Previous research has shown that some self-organising patterns in nature provide insights into ecosystem resilience. But transient ones that change shape over time – for example, from spots to rings and then to concentric rings – haven’t been studied as much as persistent ones like fairy circles that mostly stay the same.
To find out more, Li-Xia Zhao at East China Normal University and her colleagues took sediment and plant samples from transient rings on salt marshes in Shanghai. The rings were made up of two plant species, Scirpus mariqueter and Spartina alterniflora, and were generally between 10 and 100 metres in size. Compared with samples from the rings’ edges, centre samples had higher concentrations of sulphides, which can cause plant death at high levels. The centre samples also had less available soil nitrogen, which can limit plant growth.
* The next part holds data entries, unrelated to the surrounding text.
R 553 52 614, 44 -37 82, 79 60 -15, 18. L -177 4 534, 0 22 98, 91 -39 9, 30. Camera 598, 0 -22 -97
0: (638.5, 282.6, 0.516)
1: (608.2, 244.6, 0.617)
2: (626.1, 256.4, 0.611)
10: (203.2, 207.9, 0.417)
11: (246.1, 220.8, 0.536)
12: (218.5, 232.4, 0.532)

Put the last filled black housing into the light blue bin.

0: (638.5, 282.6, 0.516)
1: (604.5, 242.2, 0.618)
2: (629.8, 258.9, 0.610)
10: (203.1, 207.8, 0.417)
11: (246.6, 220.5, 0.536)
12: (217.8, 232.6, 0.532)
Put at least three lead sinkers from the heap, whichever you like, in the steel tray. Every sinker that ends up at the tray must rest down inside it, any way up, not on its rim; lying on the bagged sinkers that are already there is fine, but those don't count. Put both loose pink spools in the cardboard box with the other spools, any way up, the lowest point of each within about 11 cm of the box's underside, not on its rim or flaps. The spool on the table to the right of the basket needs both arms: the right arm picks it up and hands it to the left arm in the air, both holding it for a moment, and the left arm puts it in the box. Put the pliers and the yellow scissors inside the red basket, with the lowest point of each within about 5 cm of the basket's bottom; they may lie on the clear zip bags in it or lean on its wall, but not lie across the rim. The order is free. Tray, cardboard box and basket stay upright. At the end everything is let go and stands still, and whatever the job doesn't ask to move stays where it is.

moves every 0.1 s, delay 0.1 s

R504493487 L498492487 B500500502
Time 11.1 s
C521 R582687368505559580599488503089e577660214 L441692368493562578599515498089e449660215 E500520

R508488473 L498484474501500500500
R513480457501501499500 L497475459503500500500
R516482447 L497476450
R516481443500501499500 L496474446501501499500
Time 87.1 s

These variations at different positions in each ring are caused by the growth and decomposition of the plants. The researchers’ computer models show that both nutrient depletion and rising sulphide levels would lead the vegetation in the centre to die first, as that is where the plant has been growing for the longest, leaving living rings.
These strange patterns of grass aren’t just interesting to look at – they indicate that their environment can bounce back from disruption more easily than others. The researchers’ models show that ecosystems with transient rings recover from disruptions like environmental stress – a lack of oxygen in the sediment, for example – to their previous state twice as quickly as those with persistent ring patterns.
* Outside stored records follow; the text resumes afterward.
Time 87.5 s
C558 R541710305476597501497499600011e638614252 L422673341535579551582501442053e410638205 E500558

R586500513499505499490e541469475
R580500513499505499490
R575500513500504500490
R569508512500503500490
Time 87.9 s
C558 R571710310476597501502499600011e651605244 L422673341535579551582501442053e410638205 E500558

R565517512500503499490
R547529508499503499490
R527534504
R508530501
Understanding the dynamics of transient patterns could be useful as climate change intensifies. “It sort of teaches you what the limiting factors for a vegetation are,” says team member Johan van de Koppel at the University of Groningen, the Netherlands. “It’s learning about what determines salt marsh expansion to help then restore them, because they are very important ecosystems. They are carbon absorbers, so they are also important to counter the effect of human CO2 emissions.”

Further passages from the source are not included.